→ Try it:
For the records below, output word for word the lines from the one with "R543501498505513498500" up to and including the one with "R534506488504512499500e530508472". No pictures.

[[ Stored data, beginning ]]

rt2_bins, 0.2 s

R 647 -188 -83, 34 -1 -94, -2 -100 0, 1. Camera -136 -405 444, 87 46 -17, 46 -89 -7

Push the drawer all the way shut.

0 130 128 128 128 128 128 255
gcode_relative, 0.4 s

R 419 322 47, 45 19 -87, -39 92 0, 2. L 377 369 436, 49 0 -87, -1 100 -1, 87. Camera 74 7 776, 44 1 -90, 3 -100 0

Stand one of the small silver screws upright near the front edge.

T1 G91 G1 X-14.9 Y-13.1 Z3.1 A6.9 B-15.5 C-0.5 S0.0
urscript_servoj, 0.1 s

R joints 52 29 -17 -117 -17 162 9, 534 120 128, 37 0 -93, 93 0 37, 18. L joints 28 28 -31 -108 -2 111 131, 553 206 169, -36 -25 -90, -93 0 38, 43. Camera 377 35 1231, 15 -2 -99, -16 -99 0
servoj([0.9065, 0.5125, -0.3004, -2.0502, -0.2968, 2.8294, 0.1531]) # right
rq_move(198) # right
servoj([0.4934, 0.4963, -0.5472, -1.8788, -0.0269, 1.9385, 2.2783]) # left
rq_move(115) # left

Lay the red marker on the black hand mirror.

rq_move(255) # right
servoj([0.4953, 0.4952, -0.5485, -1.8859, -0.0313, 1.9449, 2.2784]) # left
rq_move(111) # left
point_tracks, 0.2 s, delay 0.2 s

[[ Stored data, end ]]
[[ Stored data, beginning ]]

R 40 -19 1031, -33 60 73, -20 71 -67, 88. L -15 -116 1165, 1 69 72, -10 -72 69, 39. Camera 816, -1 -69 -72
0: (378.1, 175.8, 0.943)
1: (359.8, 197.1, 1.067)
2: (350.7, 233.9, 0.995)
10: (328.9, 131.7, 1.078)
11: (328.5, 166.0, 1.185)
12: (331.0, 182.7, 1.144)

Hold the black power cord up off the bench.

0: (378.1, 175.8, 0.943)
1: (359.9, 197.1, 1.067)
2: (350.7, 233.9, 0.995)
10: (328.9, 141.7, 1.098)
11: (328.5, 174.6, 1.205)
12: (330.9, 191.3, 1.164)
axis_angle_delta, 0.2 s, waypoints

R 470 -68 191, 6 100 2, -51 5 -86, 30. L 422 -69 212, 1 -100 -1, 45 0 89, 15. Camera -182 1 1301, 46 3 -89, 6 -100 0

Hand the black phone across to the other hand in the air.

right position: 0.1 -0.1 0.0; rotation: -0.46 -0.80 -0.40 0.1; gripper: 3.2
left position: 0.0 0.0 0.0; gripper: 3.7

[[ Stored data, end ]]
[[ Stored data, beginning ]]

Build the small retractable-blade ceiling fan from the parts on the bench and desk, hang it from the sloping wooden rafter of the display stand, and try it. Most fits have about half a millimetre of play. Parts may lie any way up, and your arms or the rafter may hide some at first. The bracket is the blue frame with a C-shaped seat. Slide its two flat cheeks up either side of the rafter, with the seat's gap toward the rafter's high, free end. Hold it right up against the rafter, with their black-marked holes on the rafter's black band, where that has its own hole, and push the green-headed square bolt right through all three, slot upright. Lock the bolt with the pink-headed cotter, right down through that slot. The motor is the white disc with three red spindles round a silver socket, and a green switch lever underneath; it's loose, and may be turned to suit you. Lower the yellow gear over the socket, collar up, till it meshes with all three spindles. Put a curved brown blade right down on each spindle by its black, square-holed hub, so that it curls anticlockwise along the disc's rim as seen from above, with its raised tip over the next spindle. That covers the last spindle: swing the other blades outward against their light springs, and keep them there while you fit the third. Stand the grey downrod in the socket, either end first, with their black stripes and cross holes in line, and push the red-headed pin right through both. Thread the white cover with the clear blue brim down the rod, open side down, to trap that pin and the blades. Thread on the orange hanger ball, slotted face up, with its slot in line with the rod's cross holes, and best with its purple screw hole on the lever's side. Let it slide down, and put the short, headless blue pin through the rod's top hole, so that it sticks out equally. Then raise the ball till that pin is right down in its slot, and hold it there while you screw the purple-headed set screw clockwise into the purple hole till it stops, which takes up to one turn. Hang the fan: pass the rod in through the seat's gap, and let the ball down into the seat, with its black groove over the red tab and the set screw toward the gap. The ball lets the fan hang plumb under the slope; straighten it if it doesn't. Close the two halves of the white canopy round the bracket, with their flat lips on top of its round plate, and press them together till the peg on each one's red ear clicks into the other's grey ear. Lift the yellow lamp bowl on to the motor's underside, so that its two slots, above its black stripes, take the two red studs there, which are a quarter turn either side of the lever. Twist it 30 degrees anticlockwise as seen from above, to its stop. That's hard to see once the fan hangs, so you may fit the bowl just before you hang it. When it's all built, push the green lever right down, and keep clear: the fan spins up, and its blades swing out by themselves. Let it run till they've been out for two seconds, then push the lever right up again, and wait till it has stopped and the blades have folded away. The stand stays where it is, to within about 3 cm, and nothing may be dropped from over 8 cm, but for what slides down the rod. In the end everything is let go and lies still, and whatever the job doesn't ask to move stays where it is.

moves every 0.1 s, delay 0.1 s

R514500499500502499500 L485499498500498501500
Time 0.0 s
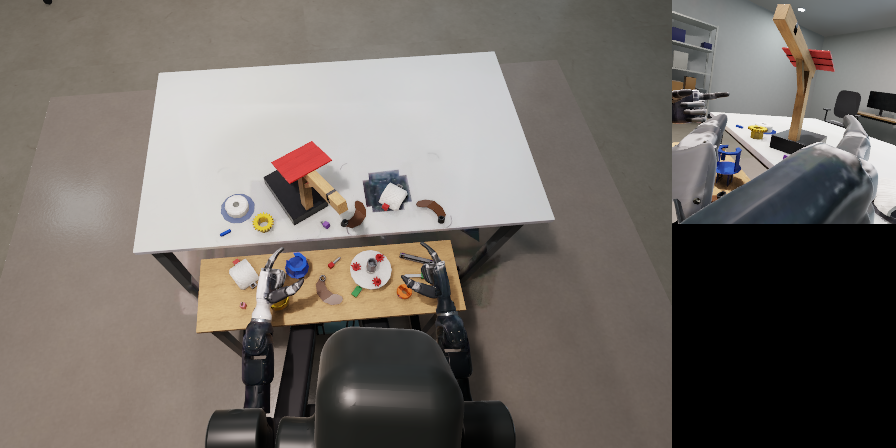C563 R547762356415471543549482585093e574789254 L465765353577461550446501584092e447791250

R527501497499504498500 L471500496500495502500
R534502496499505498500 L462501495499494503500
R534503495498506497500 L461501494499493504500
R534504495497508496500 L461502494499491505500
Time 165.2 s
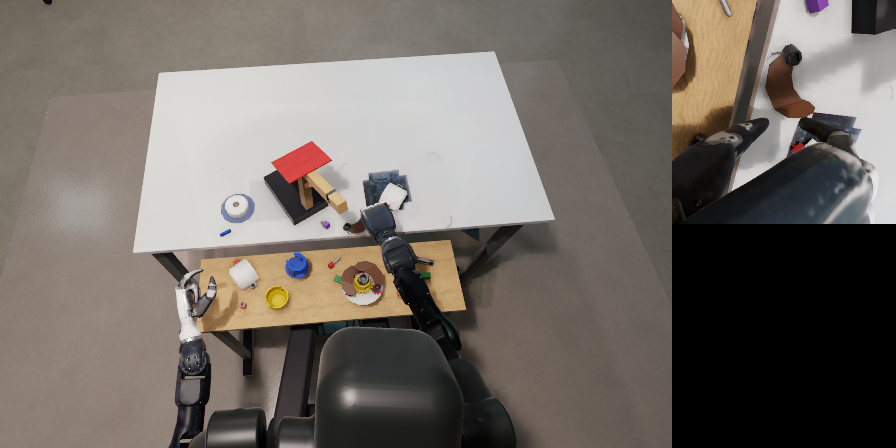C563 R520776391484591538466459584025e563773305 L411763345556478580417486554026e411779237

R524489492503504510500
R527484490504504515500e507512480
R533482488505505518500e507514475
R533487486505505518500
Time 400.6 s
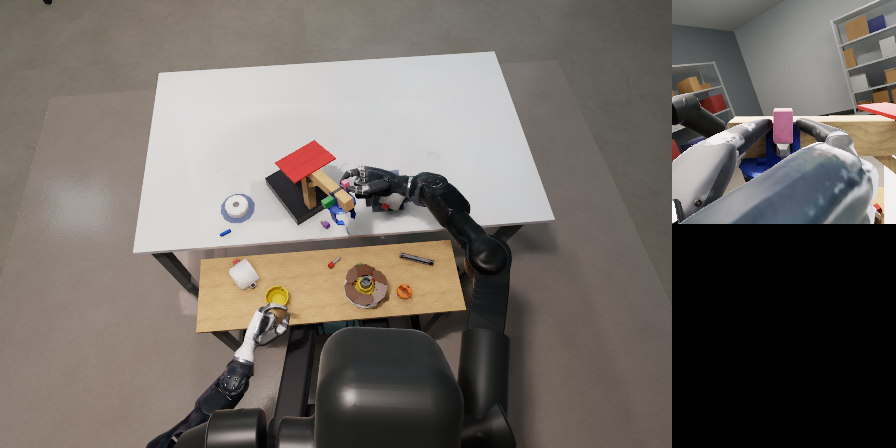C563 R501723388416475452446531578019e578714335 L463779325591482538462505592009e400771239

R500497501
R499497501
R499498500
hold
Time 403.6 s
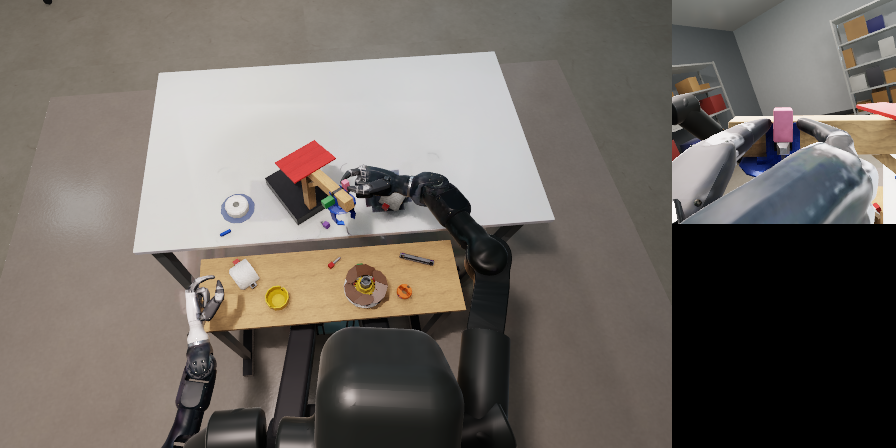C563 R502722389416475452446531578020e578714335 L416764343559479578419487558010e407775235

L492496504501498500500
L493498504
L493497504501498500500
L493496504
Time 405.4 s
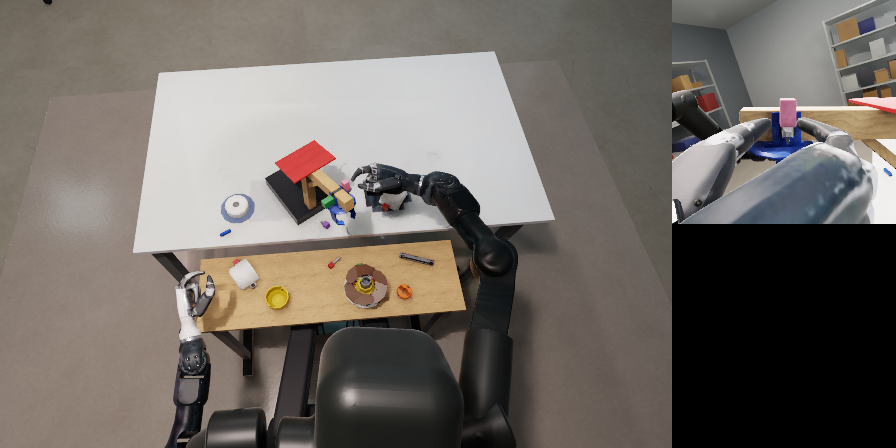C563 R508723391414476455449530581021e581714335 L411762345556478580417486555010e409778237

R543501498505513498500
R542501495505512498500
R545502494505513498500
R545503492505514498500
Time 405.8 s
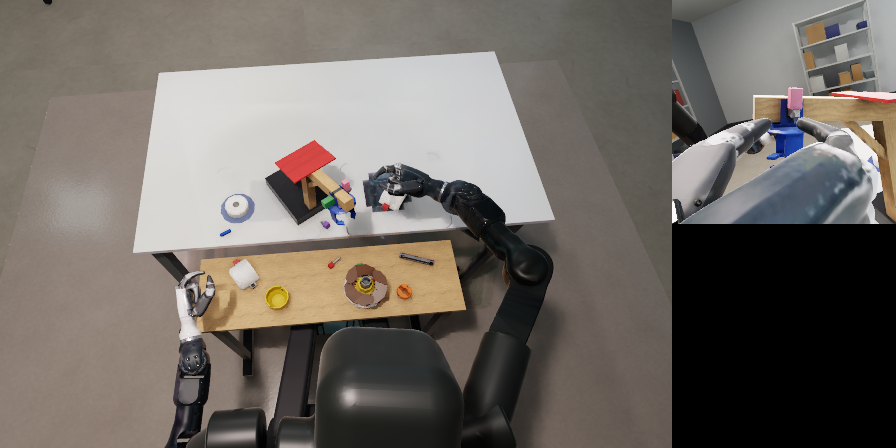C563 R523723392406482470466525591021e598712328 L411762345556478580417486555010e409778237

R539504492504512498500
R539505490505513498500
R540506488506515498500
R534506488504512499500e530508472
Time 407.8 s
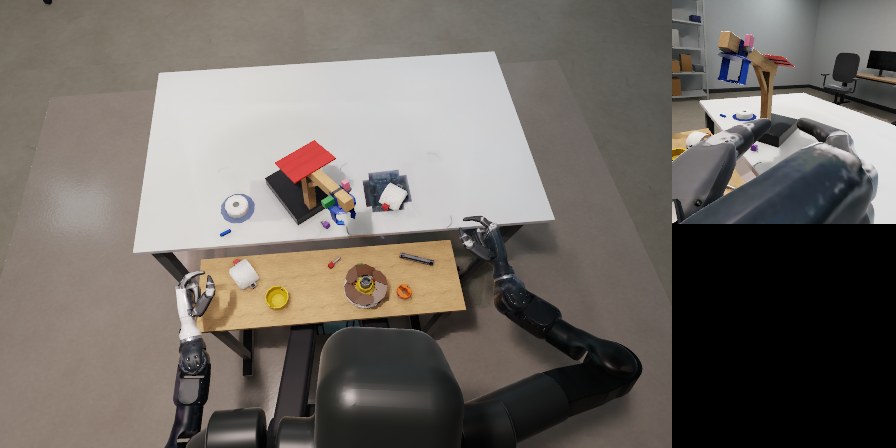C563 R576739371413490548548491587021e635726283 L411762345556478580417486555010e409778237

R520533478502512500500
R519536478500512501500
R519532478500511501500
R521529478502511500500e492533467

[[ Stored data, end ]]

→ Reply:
R543501498505513498500
R542501495505512498500
R545502494505513498500
R545503492505514498500
Time 405.8 s
C563 R523723392406482470466525591021e598712328 L411762345556478580417486555010e409778237

R539504492504512498500
R539505490505513498500
R540506488506515498500
R534506488504512499500e530508472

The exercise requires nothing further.